If you just dropped in from another planet and needed to learn about Florida's insidious gun problem, all you had to do was check out the front of Wednesday's local section of the Tampa Bay Times.
In the center was a story about a school safety drill at Strawberry Crest High School, complete with a SWAT team, a circling police helicopter and police dogs. It was designed to simulate the best way to respond to an attack at school.
Unfortunately, those drills are a necessity these days, as the slaughter of 17 people at Marjory Stoneman Douglas High School on Valentine's Day proved.
Next to that story was one about a request from the Florida League of Women Voters to Attorney General Pam Bondi to investigate how the state Department of Agriculture handled – it sounds like mishandled – concealed carry gun permits.
If that wasn't good enough, on the left side of the page was a fine Sue Carlton column about the lawsuit filed by National Rifle Association grand dame Marion Hammer.
Hammer is distressed over what she says is harassment, threats and cyber-stalking by people who apparently believe her "we get everything, you get nothing" Second Amendment argument is a big reason why it is ridiculously easy for deranged people to shoot up schools.

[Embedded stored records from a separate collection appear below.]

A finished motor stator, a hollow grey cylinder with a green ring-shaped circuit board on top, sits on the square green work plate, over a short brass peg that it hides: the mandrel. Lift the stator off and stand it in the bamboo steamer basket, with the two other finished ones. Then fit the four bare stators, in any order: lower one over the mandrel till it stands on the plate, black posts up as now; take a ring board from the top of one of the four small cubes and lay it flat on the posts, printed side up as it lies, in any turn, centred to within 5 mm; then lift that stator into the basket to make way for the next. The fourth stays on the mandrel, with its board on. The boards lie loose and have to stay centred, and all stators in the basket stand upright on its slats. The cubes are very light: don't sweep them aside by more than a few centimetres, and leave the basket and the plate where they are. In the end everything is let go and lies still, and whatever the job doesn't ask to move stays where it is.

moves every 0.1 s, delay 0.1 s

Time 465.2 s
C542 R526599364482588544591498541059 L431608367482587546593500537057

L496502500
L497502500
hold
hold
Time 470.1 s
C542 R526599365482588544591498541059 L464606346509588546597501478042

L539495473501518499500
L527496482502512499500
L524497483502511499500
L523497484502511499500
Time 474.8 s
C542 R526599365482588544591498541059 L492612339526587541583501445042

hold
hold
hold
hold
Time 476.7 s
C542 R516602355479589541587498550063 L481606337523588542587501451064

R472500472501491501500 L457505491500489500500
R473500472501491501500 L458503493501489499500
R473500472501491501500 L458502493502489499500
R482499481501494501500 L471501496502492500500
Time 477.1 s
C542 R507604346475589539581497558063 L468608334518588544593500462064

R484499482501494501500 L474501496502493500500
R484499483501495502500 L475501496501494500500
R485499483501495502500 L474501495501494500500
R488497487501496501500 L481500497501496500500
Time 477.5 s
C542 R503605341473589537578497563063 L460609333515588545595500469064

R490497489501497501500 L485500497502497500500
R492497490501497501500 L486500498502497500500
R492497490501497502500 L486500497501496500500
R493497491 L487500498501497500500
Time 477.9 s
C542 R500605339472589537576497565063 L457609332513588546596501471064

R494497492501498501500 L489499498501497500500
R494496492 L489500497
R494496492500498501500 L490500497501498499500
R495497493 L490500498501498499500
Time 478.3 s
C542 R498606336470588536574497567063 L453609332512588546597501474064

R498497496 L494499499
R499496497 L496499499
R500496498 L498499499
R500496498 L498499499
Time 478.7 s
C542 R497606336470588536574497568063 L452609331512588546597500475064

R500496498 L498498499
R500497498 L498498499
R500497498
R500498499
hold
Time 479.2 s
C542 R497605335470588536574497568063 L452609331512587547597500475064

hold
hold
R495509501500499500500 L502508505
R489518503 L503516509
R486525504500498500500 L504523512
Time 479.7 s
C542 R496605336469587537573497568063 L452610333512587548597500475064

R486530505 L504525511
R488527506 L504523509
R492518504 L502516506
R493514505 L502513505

No one should be stalked or harassed. But Hammer is the face of guns in this state, and when she speaks, Republican lawmakers lock n' load.
Hence, the need for drills like the one at Strawberry Crest.
There was a quote in reporter Tim Fanning's story about the exercise that tells you everything about today's culture and the proliferation of high-powered weapons. It came from Carlos Gonzalez, head custodian at the school.
After saying he has memorized the locations of security cameras and emergency exits there, Gonzalez added, "We're like soldiers on the front lines of school safety…."
Did the Founding Fathers really have in mind custodians doubling as soldiers and SWAT teams at public schools when they decided the need for a well-regulated militia should not be restricted?
I doubt it.
But OK, we've got the Second Amendment and that's that.
It's not going anywhere.
So we focus on the debacle with background checks.
Employees in Putnam's office didn't follow proper procedure in reviewing applications for licenses, including concealed carry permits. That led to 291 permits having to be revoked, and a huge desire by Putnam's campaign for this to go away.
But it shouldn't go away. It can't go away, especially after the news that Putnam's office settled a whistleblower incident with an employee.
She claimed she was forced out after asking about "gross misconduct" at how the applications were being handled. She claimed she was told she "worked for the NRA."
Putnam's office denied that.
Here's what they can't deny, though.
They can't deny Putnam declared last year that he is a "proud NRA sellout."
They can't deny that Marion Hammer carries outsized influence over lawmakers in Tallahassee. Even when some of them, including Gov. Rick Scott, grew a spine and passed a better-than-nothing gun restriction after the Stoneman Douglas massacre, Hammer attacked it as a betrayal of gun rights.
So let's review.
There is a grandmother in Tallahassee who apparently believes the Second Amendment was chiseled onto the same stone tablets with the Ten Commandments. A rebuke from her can make Republican state lawmakers weep.
So that creates an atmosphere where the agency that is supposed to be the firewall between us and bad guys with guns botches the assignment, and now we have to sue to find out how bad it is.
All the while, SWAT teams and front-line custodians plan for something they pray will never be needed.
This is who we are.
It's all right there, in black and white. You can look it up.